Bug #52633 | When building with -DNO_ALARM on Linux, wait_timeout is effective 10x longer | ||
---|---|---|---|
Submitted: | 6 Apr 2010 20:49 | Modified: | 30 Jun 2011 22:15 |
Reporter: | Ryan Mack | Email Updates: | |
Status: | Closed | Impact on me: | |
Category: | MySQL Server: Documentation | Severity: | S2 (Serious) |
Version: | 5.1.45, 5.1 bzr | OS: | Linux (CentOS 5) |
Assigned to: | Paul DuBois | CPU Architecture: | Any |
Tags: | Contribution |
[6 Apr 2010 20:49]
Ryan Mack
[7 Apr 2010 9:45]
Sveta Smirnova
Thank you for the report. Verified as described, although in my case it is 11x
[9 Apr 2010 17:17]
Omer Barnir
This is the intended behavior: must fail once then it starts the retry countdown. (that's why 11x on the last comment)
[9 Apr 2010 17:28]
Ryan Mack
I'm unclear why this isn't a bug. When compiling the current code with -DNO_ALARM if I set wait_timeout to 10 seconds, the connections are kept open for 110 seconds.
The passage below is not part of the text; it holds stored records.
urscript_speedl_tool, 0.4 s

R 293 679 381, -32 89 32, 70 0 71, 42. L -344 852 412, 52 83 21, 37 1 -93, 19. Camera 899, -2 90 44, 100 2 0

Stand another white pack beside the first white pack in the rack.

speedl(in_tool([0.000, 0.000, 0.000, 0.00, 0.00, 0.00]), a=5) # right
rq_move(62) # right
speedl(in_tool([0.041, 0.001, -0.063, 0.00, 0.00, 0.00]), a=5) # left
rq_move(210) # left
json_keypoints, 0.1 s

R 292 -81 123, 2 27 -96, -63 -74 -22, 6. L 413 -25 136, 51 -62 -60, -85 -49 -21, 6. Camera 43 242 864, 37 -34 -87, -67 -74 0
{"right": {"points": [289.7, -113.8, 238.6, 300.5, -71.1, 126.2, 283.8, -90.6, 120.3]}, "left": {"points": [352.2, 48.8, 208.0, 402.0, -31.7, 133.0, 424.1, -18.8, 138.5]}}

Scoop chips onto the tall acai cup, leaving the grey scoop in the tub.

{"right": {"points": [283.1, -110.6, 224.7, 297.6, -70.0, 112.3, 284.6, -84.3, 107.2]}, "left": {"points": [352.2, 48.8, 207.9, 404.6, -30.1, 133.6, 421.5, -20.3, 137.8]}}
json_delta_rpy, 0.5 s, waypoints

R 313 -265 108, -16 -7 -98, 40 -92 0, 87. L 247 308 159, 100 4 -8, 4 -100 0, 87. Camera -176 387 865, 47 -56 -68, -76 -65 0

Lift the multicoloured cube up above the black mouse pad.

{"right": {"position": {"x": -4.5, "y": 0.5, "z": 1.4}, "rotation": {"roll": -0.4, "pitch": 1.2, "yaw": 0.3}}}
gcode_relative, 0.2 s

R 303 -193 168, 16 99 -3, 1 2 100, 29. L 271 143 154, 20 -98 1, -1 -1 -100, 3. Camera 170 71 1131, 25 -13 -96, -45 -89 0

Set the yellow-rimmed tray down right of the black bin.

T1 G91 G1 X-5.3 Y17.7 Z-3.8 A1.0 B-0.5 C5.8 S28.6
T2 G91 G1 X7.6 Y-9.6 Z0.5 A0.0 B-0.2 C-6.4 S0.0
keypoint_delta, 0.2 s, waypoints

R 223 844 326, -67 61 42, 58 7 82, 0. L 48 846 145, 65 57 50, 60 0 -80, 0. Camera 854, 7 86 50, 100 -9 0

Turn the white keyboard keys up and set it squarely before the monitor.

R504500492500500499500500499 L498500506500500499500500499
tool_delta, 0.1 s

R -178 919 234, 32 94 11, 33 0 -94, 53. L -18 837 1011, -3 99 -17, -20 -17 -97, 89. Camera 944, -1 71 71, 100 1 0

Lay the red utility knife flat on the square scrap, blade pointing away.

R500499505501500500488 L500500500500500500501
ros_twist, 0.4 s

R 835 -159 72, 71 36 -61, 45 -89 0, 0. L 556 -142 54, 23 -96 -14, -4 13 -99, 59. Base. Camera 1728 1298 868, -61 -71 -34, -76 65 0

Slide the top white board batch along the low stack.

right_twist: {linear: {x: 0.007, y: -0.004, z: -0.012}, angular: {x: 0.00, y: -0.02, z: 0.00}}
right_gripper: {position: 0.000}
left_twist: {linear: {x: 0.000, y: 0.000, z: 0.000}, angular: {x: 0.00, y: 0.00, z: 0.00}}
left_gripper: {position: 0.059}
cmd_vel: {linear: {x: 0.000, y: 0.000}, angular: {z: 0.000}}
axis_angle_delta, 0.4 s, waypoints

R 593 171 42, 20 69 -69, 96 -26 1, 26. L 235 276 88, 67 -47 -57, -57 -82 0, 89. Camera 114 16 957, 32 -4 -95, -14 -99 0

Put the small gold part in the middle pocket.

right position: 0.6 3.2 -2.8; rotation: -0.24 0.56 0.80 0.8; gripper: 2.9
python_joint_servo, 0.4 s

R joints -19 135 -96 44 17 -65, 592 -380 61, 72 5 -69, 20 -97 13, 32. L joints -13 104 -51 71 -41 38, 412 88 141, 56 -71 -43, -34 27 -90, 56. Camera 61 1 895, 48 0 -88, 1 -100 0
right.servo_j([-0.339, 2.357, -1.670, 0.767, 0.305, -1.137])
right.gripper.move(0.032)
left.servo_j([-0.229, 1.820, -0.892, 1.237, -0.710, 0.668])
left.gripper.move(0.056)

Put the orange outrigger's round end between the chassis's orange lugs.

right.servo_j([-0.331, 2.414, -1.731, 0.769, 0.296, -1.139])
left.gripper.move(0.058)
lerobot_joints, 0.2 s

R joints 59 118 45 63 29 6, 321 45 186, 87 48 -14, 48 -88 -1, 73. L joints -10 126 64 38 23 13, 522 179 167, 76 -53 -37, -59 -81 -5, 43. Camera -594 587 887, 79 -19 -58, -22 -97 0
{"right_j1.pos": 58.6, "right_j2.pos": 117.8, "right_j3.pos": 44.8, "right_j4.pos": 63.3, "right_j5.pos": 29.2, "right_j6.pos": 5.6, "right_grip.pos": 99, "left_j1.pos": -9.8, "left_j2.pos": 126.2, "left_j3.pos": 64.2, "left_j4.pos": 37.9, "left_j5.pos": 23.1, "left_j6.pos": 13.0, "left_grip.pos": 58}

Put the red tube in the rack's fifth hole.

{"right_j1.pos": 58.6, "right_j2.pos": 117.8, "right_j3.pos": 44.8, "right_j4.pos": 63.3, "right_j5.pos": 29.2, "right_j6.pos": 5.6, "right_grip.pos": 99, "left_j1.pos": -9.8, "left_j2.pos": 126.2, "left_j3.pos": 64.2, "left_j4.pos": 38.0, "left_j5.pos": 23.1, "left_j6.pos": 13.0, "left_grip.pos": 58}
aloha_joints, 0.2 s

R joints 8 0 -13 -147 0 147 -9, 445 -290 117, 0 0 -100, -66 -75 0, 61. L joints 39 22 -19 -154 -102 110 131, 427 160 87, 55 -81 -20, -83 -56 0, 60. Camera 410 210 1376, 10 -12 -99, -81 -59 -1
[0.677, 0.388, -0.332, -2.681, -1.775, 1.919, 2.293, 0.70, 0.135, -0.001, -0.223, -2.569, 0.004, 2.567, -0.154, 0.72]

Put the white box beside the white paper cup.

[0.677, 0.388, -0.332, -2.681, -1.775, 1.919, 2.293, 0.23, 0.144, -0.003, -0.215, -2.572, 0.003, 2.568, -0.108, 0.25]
If we are relying on the timeouts to disconnect idle connections after the specified time, I don't think it makes sense to retry the read when it times out. An alternative fix to the one I provided would be to scale the timeout value down by a factor of 11. Thank you, Ryan
[19 Apr 2010 20:14]
Ryan Mack
Reopening because I still think this is a bug as described in my last comment. Thank you, Ryan
[23 Apr 2010 0:05]
Mark Callaghan
The existing behavior is already confusing. Retrying the read multiple times means the per-read timeout is a multiple of the timeout specified by the user. http://mysqlha.blogspot.com/2010/03/can-protocol-be-gpl.html This confusing behavior (retry 3 times, timeout is 3X what you set) is documented and apparently here to stay. Retrying 11 times is not documented. It is also silly. We should fix this now as MySQL 5.5 builds with -DNO_ALARM by default.
[23 Apr 2010 8:05]
Sveta Smirnova
Set bug status to "Documentation", because I got explanation why server behaves in such a way.
[23 Apr 2010 14:57]
Ryan Mack
Would you mind explaining why? Thanks, Ryan
[23 Apr 2010 16:17]
Mark Callaghan
This problem might have been fixed in 5.5.4-m3. In 5.5.4, vio_should_retry() is defined as: my_bool vio_should_retry(Vio * vio) { int en = socket_errno; /* man 2 read write EAGAIN or EWOULDBLOCK when a socket is a non-blocking mode means that the read/write would block. man 7 socket EAGAIN or EWOULDBLOCK when a socket is in a blocking mode means that the corresponding receiving or sending timeout was reached. */ return en == SOCKET_EINTR || (!vio_is_blocking(vio) && (en == SOCKET_EAGAIN || en == SOCKET_EWOULDBLOCK)); } And in 5.1.45 it is my_bool vio_should_retry(Vio * vio __attribute__((unused))) { int en = socket_errno; return (en == SOCKET_EAGAIN || en == SOCKET_EINTR || en == SOCKET_EWOULDBLOCK); } ------------------ This has a big effect on the start of loop in my_real_read. For the code below, when the client-side read timeout expires in 5.5.4-m3, vio_should_retry() returns 0 when there is a read timeout and vio_read() returned -1. But in MySQL 5.1.45, vio_should_retry() returns -1 on a timeout and we then run into the code that Ryan changed to fix things. Maybe we need to fix vio_should_retry in 5.1? pos = net->buff + net->where_b; /* net->packet -4 */ for (i=0 ; i < 2 ; i++) { while (remain > 0) { /* First read is done with non blocking mode */ if ((long) (length= vio_read(net->vio, pos, remain)) <= 0L) { my_bool interrupted = vio_should_retry(net->vio);
[26 Apr 2010 20:20]
Omer Barnir
Issue is fixed in 5.5. Will not be fixed in 5.1 as can have side effects
[30 Jun 2011 22:15]
Paul DuBois
Thank you for your bug report. This issue has been addressed in the documentation. The updated documentation will appear on our website shortly, and will be included in the next release of the relevant products. Added this explanation to the net_retry_count description for the 5.0/5.1 manuals (5.5 and up are not affected) and referred to it from the net_read_timeout and net_write_timeout descriptions: On Linux, the NO_ALARM build flag (-DNO_ALARM) modifies how the binary treats both net_read_timeout and net_write_timeout. With this flag enabled, neither timer cancels the current statement until after the failing connection has been waited on an additional net_retry_count times. This means that the effective timeout value becomes (timeout setting) * (net_retry_count+1).